Computer Vision · Synthetic Data · Python · Blender
Teaching a computer
to read hands underwater.
A computer vision model trained to recognise scuba diving hand signals — built without a single real training image. The dataset was generated entirely from 3D renders: synthetic divers, synthetic signals, synthetic depth. The model then tested on the real thing.
The problem
Scuba divers communicate through hand signals — a standardised vocabulary of gestures for marine animals, instructions, and hazards. Underwater, it is the only language available.
The question was whether a computer vision model could learn to read that language. The harder question was where to get the training data. Collecting real underwater footage of divers performing specific signals, at volume, with ground-truth labels, is expensive, slow, and requires a wetsuit.

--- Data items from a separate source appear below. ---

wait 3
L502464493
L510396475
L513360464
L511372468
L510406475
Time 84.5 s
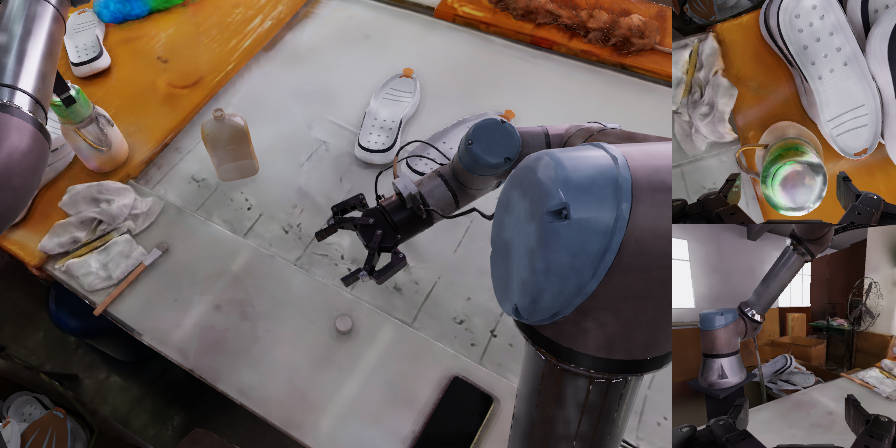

The answer: don't. Generate it instead.
Synthetic data pipeline
The training dataset was generated entirely from 3D. A rigged human figure was posed in the target hand signals, placed in a virtual environment, and rendered from multiple angles under varying lighting conditions. Hundreds of training images per class — no pool required.
Three target classes
Bluespotted ray · Octopus · Shark — each a distinct hand signal with different hand shape, position, and motion.
Varied conditions
Multiple camera angles, lighting variations, and background conditions per signal — to prevent the model from learning shortcuts.
Training results
A convolutional neural network trained on the synthetic dataset. Validation accuracy reached ~100% within 10 epochs — the model learning to distinguish the three signals cleanly despite having never seen a real diver perform them.
Real-world inference
The model trained on synthetic renders was then tested against real photographs of divers performing the same signals. It had never seen real images during training.
Test 1 — Shark
{0: 'bluespotted', 1: 'octopus', 2: 'shark'}
[8.83e-05, 3.69e-04, 0.9995]
# High score (0.9995) for 'shark' ✓
# Near-zero scores for all other classes
Test 2 — Octopus
{0: 'bluespotted', 1: 'octopus', 2: 'shark'}
[0.0279, 0.9468, 0.0253]
# High score (0.9468) for 'octopus' ✓
# Correct — despite being shot out of water What this shows
Synthetic → real transfer
A model trained exclusively on 3D renders correctly classified real-world photographs it had never seen — demonstrating that synthetic data can generalise beyond its generation domain.
No real data required
The entire training dataset was generated without collecting a single real image. For domains where data collection is difficult, dangerous, or expensive, this is the practical alternative.
Domain gap handled
The octopus signal was correctly identified from a surface photograph — different environment, different lighting, different everything from the underwater training renders.